Apache Storm Topologies are similar to the “MapReduce” job of Hadoop. Storm Topologies is the graphical representation of computation. It is the actual component of Apache Storm to perform real-time computation. In the Storm cluster, every node is linked together and processes data.

Now we will see how tuples are passed in between components of Storm Topology.

Stream Grouping

Stream Grouping is used to define the data exchange between different components of Apache Storm topology. It shows how multiples streams are used by bolts. It is set during the defining of topology.
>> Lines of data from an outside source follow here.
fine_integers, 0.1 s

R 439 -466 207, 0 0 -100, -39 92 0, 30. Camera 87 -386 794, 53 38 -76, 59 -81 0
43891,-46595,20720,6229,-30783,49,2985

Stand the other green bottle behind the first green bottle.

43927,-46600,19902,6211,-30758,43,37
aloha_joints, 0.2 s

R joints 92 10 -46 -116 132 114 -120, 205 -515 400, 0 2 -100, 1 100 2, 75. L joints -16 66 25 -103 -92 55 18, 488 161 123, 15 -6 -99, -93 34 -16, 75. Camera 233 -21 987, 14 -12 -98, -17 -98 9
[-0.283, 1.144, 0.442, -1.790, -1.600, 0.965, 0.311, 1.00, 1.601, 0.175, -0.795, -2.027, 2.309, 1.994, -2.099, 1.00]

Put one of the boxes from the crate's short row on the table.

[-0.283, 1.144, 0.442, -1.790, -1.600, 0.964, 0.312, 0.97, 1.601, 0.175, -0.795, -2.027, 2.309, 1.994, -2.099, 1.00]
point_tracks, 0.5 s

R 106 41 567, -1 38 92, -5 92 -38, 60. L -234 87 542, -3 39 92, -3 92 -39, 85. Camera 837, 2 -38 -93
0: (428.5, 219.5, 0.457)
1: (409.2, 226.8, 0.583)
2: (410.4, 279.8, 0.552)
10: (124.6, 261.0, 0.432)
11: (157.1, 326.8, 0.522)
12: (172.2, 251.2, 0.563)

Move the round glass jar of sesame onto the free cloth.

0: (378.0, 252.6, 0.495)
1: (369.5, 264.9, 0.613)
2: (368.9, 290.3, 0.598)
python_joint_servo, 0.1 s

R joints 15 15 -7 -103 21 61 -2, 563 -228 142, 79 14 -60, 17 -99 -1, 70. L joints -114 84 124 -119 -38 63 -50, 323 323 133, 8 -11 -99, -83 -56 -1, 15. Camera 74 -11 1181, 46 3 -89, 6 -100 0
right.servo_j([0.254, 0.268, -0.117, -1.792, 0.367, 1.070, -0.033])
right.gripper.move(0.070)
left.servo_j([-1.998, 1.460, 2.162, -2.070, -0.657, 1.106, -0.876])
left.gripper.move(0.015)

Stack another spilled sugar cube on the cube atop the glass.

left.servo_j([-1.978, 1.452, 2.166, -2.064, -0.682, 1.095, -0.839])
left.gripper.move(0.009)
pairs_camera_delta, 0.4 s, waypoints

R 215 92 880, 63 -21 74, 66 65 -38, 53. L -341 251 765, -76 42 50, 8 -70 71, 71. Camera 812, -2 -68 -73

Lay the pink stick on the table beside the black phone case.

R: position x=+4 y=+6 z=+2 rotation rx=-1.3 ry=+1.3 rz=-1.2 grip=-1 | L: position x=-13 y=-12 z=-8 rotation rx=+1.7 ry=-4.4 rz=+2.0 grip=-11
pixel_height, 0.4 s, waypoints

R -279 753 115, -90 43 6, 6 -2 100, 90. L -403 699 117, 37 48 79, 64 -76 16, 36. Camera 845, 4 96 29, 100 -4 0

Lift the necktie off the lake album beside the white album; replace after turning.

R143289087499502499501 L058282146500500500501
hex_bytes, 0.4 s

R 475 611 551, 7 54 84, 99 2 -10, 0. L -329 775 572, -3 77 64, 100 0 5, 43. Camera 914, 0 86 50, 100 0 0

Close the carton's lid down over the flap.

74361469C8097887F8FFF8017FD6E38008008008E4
The following picture displays the execution of the topology task.

cloudduggu storm topology

The following are different kinds of Stream Grouping.

1. Shuffle Grouping

Shuffle Grouping is a very common grouping that takes one input and sends a tuple produced by the source to an arbitrarily selected bolt. It is very helpful in performing atomic operations.

2. Fields Grouping

Fields Grouping helps to control the flow of tuples based on the fields of the tuple. It is used to send the set of value for a grouping of files will always go to a similar bolt.

3. All Grouping

All Grouping uses a single copy of every tuple to send to receiving bolts. This form of grouping is used to send signals to bolts. The example of All Grouping is when a refresh cache signal is sent to all bolts of the cluster to refresh cache memory.

4. Custom Grouping

A user can create customized grouping by implementing type.storm.grouping.CustomStreamGrouping interface. By using Custom Grouping a user can decide the bolt that will receive a tuple.

5. Direct Grouping

In this type of Grouping, the decision of receiving bolt is in the handle of the source.